以往各個歷史階段中審美文化的虛擬性主要表現為想象性,即文學藝術的內容不是直接來源于現實,不是對現實的照鏡子式驀寫,而是以現實為參照,在現實基礎上進行藝術加工的產物,或者干脆離現實更遠,直接進行天馬行空的主觀想象,從古代神話故事到后來的精英詩詞皆為這種想象性虛擬的產物。

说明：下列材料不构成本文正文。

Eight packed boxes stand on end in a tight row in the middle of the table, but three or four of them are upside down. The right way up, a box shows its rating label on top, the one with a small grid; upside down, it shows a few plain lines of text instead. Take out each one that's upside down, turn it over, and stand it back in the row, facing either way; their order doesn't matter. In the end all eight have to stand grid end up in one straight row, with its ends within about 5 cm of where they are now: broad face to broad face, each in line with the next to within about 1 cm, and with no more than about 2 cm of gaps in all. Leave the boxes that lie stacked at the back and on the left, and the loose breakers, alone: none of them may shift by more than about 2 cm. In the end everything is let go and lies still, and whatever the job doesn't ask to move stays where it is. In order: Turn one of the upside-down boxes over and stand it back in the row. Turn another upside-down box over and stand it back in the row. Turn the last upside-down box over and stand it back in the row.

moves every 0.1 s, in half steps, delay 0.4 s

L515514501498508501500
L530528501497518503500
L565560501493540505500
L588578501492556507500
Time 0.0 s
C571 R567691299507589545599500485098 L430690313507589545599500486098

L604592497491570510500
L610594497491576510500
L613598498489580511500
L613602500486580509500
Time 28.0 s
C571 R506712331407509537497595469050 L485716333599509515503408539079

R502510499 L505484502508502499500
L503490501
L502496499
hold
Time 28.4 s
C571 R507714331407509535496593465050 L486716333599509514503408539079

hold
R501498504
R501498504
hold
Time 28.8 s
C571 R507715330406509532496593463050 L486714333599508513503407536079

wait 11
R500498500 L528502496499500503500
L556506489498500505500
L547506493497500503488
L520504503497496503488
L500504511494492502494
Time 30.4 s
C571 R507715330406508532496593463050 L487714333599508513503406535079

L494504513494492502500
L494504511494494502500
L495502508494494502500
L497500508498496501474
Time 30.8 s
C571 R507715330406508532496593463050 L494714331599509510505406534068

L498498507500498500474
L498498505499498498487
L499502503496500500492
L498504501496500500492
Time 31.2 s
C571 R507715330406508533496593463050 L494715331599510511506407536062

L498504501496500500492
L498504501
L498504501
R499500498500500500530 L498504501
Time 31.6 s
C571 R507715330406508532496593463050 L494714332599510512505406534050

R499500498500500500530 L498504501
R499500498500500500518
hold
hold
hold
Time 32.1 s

現代的審美虛擬性則突出表現在虛擬是“呈現”出來的,即文化傳播的內容不再用想象來構建,而是將繁雜的社會視覺化、虛擬化地構建出來,呈現在審美受眾面前,他們只需輕動鼠標或揮動游戲控制柄,甚至不用動手,用視網膜掃描器就可實現虛擬現實環境中的漫游,實現足不出戶即可“坐地日行八萬里”的審美目標。它實現了現實中的諸多不可能性,“將對在工業與商品社會中人的存在和特性依附于物、人的價值依附于對實體性財產占有這種偏狹關系打開一個缺口,從而為人的自由個性全面發展,為人的更深層的解放提供新的可能”[4]。虛擬現實的內部特性保證了它與審美大眾積極的交互作用。按照伯第亞在《虛擬現實系統和它的應用》中所言,這些特性主要可以從三個方面進行描述,即沉浸(Immersion)、想象(Imagination)和交互(Interaction),可以簡單表示為“3I”。當大眾陷入濃郁的沉浸感時,他們就會感覺不到自己身體所處的物理環境,而將虛擬世界當作是一個真實存在的環境,如同《黑客帝國》中的尼歐不知道自己真實身體的感受,所有感官傳回的信息不過是一些經過加工后的模擬環境信號之類。隨著沉浸度的深化,審美大眾可以虛擬性地得到更具有感性化特征的文化感受,而不是通過自己的冥思苦想“自制”出對相應文化形態的理解。當審美大眾在虛擬現實環境下施展自己的想象力時,他們的想象力度不再是處于初級階段,而是得到虛擬社會歷練,有的放矢地達到相當深度。相比以往對各種審美文化形態內容及趨勢的空想,虛擬現實為其提供了一個檢驗的平臺,經過其檢驗所得的文化形態往往能夠更適合未來社會發展的需要。交互性是虛擬現實達到沉浸性和想象性等目標的前提,因為審美大眾只有經過與相應物理終端之間的交互才能進入沉浸狀態。通過這些交互行為,大眾可以與虛擬社會中的各種社會元素(包括虛擬的人或事物)進行溝通和交流,從而得到相應的審美感受和情感回饋。同樣,審美大眾只有利用虛擬交互才能在虛擬環境下展現想象出的文化形態,為后續的文化觀察提供便利。由上可見,虛擬現實的三大特性,即從交互到沉浸,再由沉浸到想象的“一條龍”式服務保證了虛擬現實對于當代審美文化的巨大功效,擺脫了傳統文化只能靠想象審美的困境,也解決了影視媒體由于缺乏交互和沉浸度不高造成的新型文化形態無法事先得到檢驗的麻煩,為審美文化的快速發展夯實了基礎。但要警惕的是,如果人們沉溺于虛擬世界里,與現實疏離,就容易出現冷漠、焦慮、孤僻等“網絡癥”。
四、結語
實時性、動態性和虛擬性的共同作用促使審美文化與現代科技密切相關,呈現出強烈的技術依賴性。審美文化之所以在現代社會再次重構,根源于互聯網等技術體系的出現。大眾的交互行為以及文化融合能力的發展是文化形態發展的關鍵,網絡技術將它們推向極致,引起了審美內核的改變,可見當代審美文化的發展與科技發展水平密切關聯。一旦有新的媒介技術誕生,隨之而來的是審美文化的內核隨著技術的變革得以升級或重構。小的技術進步對應審美內核的小幅度升級,大的技術進步對應大幅度的內核升級,若是技術出現更新換代,則很可能引起審美內核的再次洗牌。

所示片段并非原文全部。